Saturday, June 10, 2006

Pitch Changes and Deadness and Aliveness

Deadness and Aliveness: I second Morris' motion for adopting ball deadness before the first wicked as standard game play. If asked why this makes sense to me, I would cite an existing deadness rule, and consider this a logical extension. An existing deadness rule states "Deadness occurs after a roquet is made and the striker is unable to score his/her wicket. The consequences are that the striker is not allowed to roquet the ball(s) again until scoring the wicket. Once the wicket is scored, the striker becomes 'alive' and is able to roquet the ball(s) again. If a striker roquets a ball he/she is dead on, all balls are replaced to their positions before the shot, and the turn is over. Deadness carries over from turn to turn." (USCA backyard 9-wicket rules) I don't think that it is a reach to extrapolate from this rule the following: Because at the beginning of the game, the striker's ball has not scored a wicket, it is dead. I submit this for discussion at Saturday night's game.

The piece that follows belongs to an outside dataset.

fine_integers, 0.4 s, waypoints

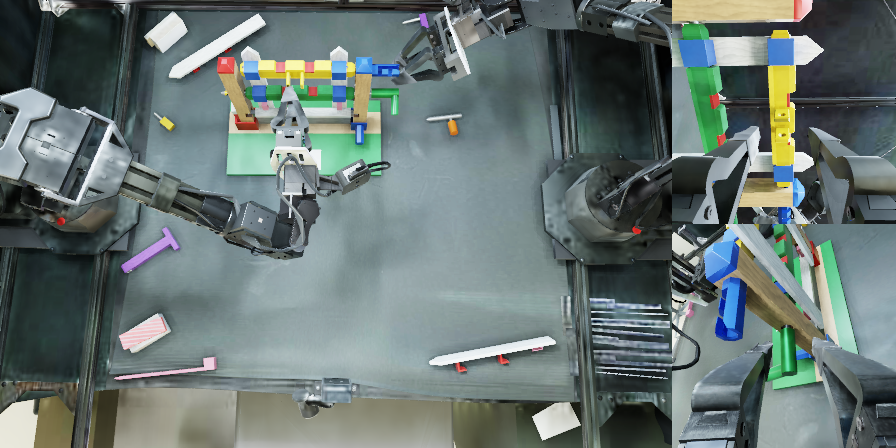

The new Pitch got some changes. Some good, some bad. For the good, we moved the playing area approximately 10 feet north and 1.5 feet west. This gives us better lawn consistency, bypassing the shrub patch on the east side. The downside to this is that in a lack of foresight and knowledge of adopted boundaries, the pitch now has a two-foot post boundary rather than the traditional six-foot. In other words, out-of-bounds behind the post is now two-feet rather than six, effectively promoting further exploitation of the boundary rules. I think we all have a consensus that exploitation of these rules on the sides of the pitch is both fair and sensible. I anticipate some frustration and disagreement about the effective two-foot border at the ends of the pitch. We can take this up also at Saturday night's game.

1 comment:

wildfreehorse said...

An excellent explanation and defense for pre-first wicket deadness.

As far as the accidental 2 foot boundary behind the wicket, theres a few options. First for the time being make it a 2 foot uniform boundary. A second option is to have a 2 foot boundary for the first post, but a 6 foot for the second. A third option would be to give both posts 6 foot boundaries, and a player just has to deal with the sidewalk.